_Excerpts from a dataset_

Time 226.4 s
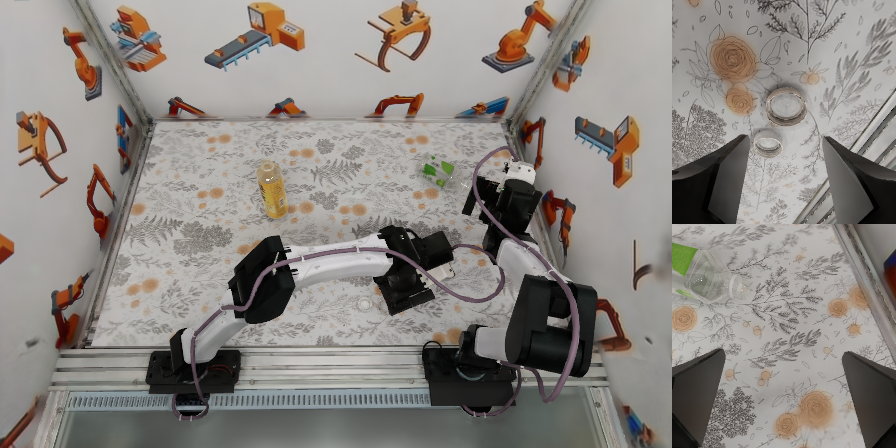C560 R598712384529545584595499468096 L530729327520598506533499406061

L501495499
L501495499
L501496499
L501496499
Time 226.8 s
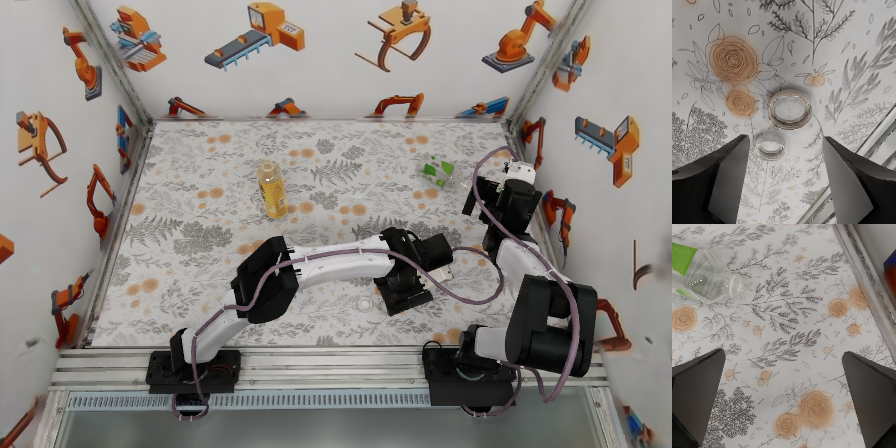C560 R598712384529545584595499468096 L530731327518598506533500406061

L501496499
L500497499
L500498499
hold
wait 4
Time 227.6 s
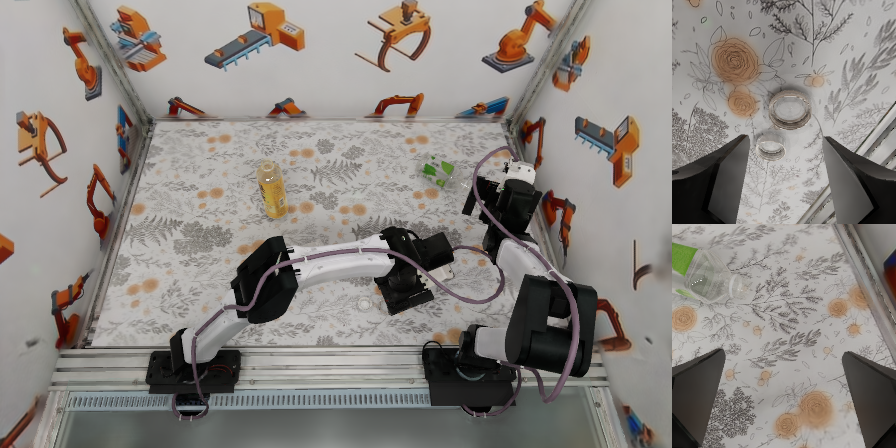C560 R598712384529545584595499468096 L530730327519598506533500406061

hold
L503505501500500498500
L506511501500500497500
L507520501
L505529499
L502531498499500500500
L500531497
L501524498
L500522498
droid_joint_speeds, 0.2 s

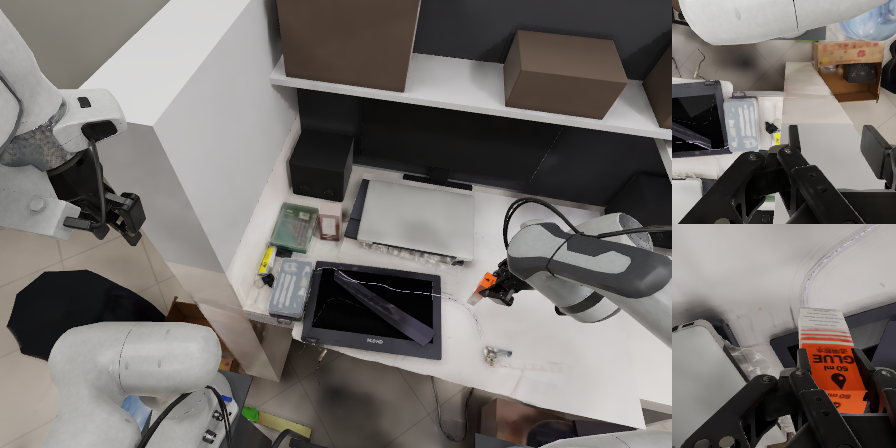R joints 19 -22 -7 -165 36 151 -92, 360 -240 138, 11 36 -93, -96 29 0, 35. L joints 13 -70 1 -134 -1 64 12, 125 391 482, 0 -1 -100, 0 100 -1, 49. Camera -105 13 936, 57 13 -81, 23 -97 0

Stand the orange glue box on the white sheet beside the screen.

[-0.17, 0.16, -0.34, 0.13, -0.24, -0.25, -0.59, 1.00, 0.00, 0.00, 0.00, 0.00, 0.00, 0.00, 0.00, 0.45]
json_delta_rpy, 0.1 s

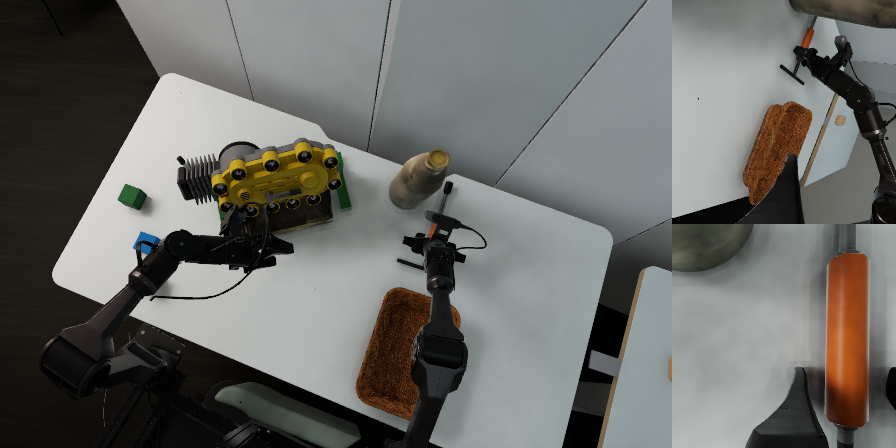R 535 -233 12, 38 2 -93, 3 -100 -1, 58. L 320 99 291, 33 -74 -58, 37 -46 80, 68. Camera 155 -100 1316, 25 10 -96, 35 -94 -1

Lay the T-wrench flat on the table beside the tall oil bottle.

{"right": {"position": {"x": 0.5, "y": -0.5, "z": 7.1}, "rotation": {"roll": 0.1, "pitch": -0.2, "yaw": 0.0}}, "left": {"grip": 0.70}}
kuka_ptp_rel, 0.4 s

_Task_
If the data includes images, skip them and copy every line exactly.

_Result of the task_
Time 226.4 s
C560 R598712384529545584595499468096 L530729327520598506533499406061

L501495499
L501495499
L501496499
L501496499
Time 226.8 s
C560 R598712384529545584595499468096 L530731327518598506533500406061

L501496499
L500497499
L500498499
hold
wait 4
Time 227.6 s
C560 R598712384529545584595499468096 L530730327519598506533500406061

hold
L503505501500500498500
L506511501500500497500
L507520501
L505529499
L502531498499500500500
L500531497
L501524498
L500522498
droid_joint_speeds, 0.2 s

R joints 19 -22 -7 -165 36 151 -92, 360 -240 138, 11 36 -93, -96 29 0, 35. L joints 13 -70 1 -134 -1 64 12, 125 391 482, 0 -1 -100, 0 100 -1, 49. Camera -105 13 936, 57 13 -81, 23 -97 0

Stand the orange glue box on the white sheet beside the screen.

[-0.17, 0.16, -0.34, 0.13, -0.24, -0.25, -0.59, 1.00, 0.00, 0.00, 0.00, 0.00, 0.00, 0.00, 0.00, 0.45]
json_delta_rpy, 0.1 s

R 535 -233 12, 38 2 -93, 3 -100 -1, 58. L 320 99 291, 33 -74 -58, 37 -46 80, 68. Camera 155 -100 1316, 25 10 -96, 35 -94 -1

Lay the T-wrench flat on the table beside the tall oil bottle.

{"right": {"position": {"x": 0.5, "y": -0.5, "z": 7.1}, "rotation": {"roll": 0.1, "pitch": -0.2, "yaw": 0.0}}, "left": {"grip": 0.70}}
kuka_ptp_rel, 0.4 s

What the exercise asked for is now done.